The project, dubbed Human Heredity and Health in Africa (H3Africa), involved biomedical research, which normally used blood samples or body tissues, was the broad area of science that looked for ways to prevent and treat diseases that cause illness and death in people and animals.
A Senior Lecturer at the University of Ghana School of Public Health, Dr Paulina Tindana, who gave some key findings from the project, said it was appropriate to communicate to community members what the scientists did with their blood samples and tissues when they were done with their research.
She said community engagement had been recognised as an important aspect of the ethical conduct of biomedical research, especially when the research was focused on ethnically or culturally distinct populations.

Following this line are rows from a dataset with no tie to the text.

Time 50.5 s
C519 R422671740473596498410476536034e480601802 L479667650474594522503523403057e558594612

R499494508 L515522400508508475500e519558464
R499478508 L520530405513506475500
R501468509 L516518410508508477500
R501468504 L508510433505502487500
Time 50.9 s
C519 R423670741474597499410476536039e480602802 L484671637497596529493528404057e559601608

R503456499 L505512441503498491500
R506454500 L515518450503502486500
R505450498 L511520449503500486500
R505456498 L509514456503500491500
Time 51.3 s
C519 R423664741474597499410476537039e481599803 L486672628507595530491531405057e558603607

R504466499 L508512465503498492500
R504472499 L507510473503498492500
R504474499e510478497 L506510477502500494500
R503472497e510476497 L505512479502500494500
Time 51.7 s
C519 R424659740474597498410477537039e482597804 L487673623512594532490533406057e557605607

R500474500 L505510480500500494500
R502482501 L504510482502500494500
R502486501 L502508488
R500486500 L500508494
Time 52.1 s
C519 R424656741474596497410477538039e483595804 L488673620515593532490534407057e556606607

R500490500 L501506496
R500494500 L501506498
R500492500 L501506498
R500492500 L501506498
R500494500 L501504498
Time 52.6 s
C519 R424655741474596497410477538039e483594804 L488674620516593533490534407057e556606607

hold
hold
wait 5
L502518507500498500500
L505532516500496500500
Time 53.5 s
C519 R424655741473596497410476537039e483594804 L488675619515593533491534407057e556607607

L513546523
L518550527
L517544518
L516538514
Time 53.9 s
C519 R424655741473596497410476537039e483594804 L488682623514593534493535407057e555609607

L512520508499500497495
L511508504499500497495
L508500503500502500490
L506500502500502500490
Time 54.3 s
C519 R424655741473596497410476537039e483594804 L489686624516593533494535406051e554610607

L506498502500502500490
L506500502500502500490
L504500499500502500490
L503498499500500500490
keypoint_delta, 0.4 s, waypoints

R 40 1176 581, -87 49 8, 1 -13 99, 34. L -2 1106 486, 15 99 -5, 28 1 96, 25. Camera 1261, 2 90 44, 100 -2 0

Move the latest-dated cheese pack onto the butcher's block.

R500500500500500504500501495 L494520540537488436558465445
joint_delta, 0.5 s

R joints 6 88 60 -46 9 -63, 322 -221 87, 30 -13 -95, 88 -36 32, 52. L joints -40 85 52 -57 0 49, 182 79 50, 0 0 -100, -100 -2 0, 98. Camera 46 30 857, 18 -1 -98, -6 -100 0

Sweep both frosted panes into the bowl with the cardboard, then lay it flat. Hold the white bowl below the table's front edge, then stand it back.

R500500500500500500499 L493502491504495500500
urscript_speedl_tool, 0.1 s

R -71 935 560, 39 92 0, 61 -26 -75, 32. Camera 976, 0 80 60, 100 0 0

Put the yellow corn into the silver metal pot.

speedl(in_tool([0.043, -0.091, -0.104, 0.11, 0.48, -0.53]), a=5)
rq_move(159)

The two-day meeting, which was aimed at reviewing the impact of the project after its implementation over the last four years and was dubbed, “Community engagement for genomics and biobanking in Africa (CEBioGen)”.
Genomics is an interdisciplinary field of biology focusing on the structure, function, evolution, mapping and editing of genomes.
A genome is an organism’s complete set of DNA.
Biobanking on the other hand is the process by which samples of bodily fluid or tissue are collected, annotated, stored and redistributed for research to improve understanding of health and diseases.
Participants at the meeting were drawn from project sites in Ghana, Nigeria, Kenya and South Africa.
According to Dr Tindana, Genomic research raised important ethical questions such as the appropriate consent models for the use of archived samples, data sharing, privacy and confidentiality, how communities should be engaged in the research process and how to communicate genetic results to research participants.